The creator of a structurally-oriented dtd (like the default text structure
of TEI) has the luxury of knowing that in most texts some matter in the
front will be followed by some matter in the middle and then by some
matter at the back, and that there will be some sort of internal scheme
of chapters or books or stanzas to tag. An informational tagger, on the
other hand, can never count on the author appearing before the title, or
the data files description before the data description, or the study
description before the questionaire, or on any kind of information
appearing without being conmingled with other kinds. The lack of
predictable sequence rules out constraints on order; the distribution,
mingling, and interruption of given kinds of information by other kinds
exclude restraints on repeatability.
- Concentration on retrospective conversion.
- In keeping with this philosophy, it is the sense of the Committee
that it is vain to put much value on the possibility of creating a
normative codebook structure that entails constraints on sequence.
Even if such a beast were created, the institutional habits even of the
ICPSR member institutions are too deeply ingrained to allow them readily
to adopt an unfamiliar format. Instead, we are urged to make the
structure loose enough to accommodate the varied codebooks already in
print and on line, and not to worry that this retrospectively-induced
laxity will induce prospective laxity as well. My own suggestion in this
regard was to emulate the TEI "Dictionaries" module, with which I have
spent hundreds of hours, in its solution to the same problem. Older
dictionaries, which exist in a bewildering variety of structures, may
be tagged with what is effectively an entirely different dtd invoked
by use of the "entryFree" instead of the "entry" element at the entry
level of the dictionary. In entryFree mode, virtually any element
can appear virtually anywhere. Prospective encoders, on the other hand,
are encouraged to use the more restrictive "entry" tag and its contents.

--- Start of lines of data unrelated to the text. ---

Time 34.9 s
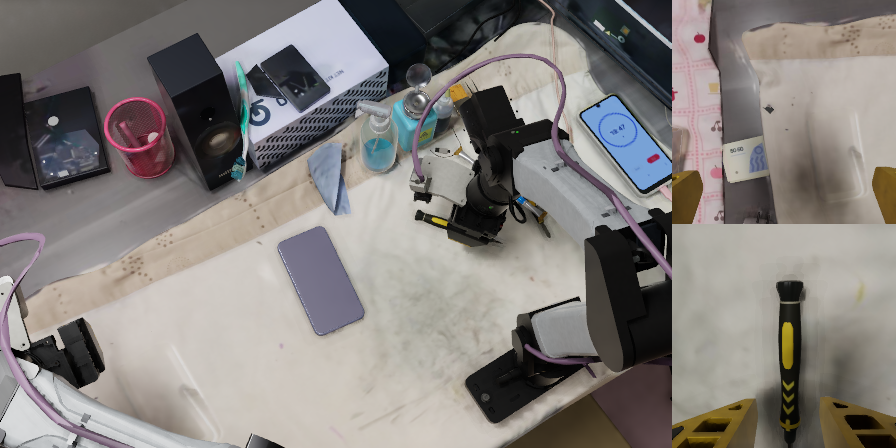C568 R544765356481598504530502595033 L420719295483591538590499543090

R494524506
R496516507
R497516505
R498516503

Such a division may still be incorporated into CodeBook.dtd, but its
inclusion is of fairly low priority.
- Use of TEI parameter entities.
- The TEI parameter entities for low-level elements (chiefly
%phrase.seq; %paraContent; and %specialPara;) have, at my suggestion,
been used as the tip-of-the-branch content models for almost all of
the CodeBook trees. Each entity includes #PCDATA, but also includes
a wealth of other elements (presentational, structural, and
informational), that thereby become available to the tagger with little
effort from the dtd-creator. The lowest of the three, %phrase.seq; is
described in the TEI guidelines as consisting of "broth" (as opposed
to chunks or soup), or phrase-level elements like:
abbr abbreviation
address address
date date
dateRange dateRange
emph emphasis
foreign foreign
hi highlighted
name name
title title
ptr pointer
lang language
Moving up to the paragraph-content level with %paraContent; allows
inclusion of lists, tables, figures, captions, and notes, among many
other things. %specialPara; includes all of these plus paragraphs
themselves, and is capable of handling all the presentational and
structural tagging of most running prose found in a code book, as well
as that of any figures, tables, or graphs that interrupt it (though
most of those tend to be excluded from the digital versions of codebooks
in any case, which are mostly mere ASCII at present.)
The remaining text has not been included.